Exploring the STR Argument: X & Y's Clocks

[Andy Lee]

I am hopeful someone can give me a quick lesson here. I have an idea that time does not slow as one's velocity increases (bear with me, please). I'll state this in familiar terms with a person on a train vs platform and the light beam traveling vertically from the ceiling (P1) to the floor of the train (P2). Let's just say that it stops at that point (P2).

X is a person on the train and Y is a person on the platform. Both X and Y have the same sort of clock (measuring distance, by the way, not time, but save that for another day).
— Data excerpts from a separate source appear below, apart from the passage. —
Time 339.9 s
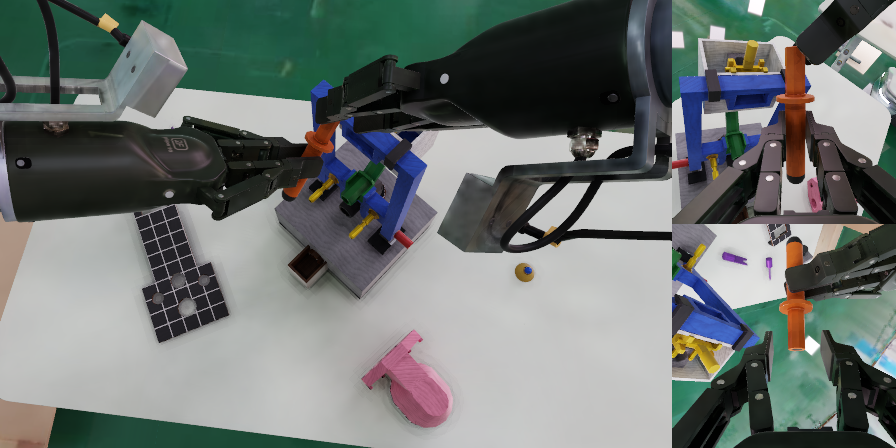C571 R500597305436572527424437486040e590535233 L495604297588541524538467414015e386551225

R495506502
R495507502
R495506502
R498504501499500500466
They each have an identical clock, however you wish to see it.

The STR argument is of course very familiar and of course X's clock runs slow blah blah blah so enough said.

But I wonder, is it true? (Again, please humor me for a minute)

Here is X looking at the light beam from P1 to P2. We'll say for the sake of argument that the light has traveled four units and X's clock has traveled four (different) units, so X determines c to be 1 (4/4).

Note, in all diagrams please ignore the "o" symbols as it is the only way I could get the diagrams to format correctly.

P1
.
.
.
.
P2
X

And here is Y looking at the light beam from P1 to P2.

P1
.
o .
ooo .
ooooo .
ooooo P2
Y

And since the light has traveled more than four units (diagonal distance), then Y's clock has traveled more than four (different) units in order for c to be constant. Hence Y's clock is faster than X. Or as more commonly reported, X's clock is slower than Y's. Even though the clocks were identical.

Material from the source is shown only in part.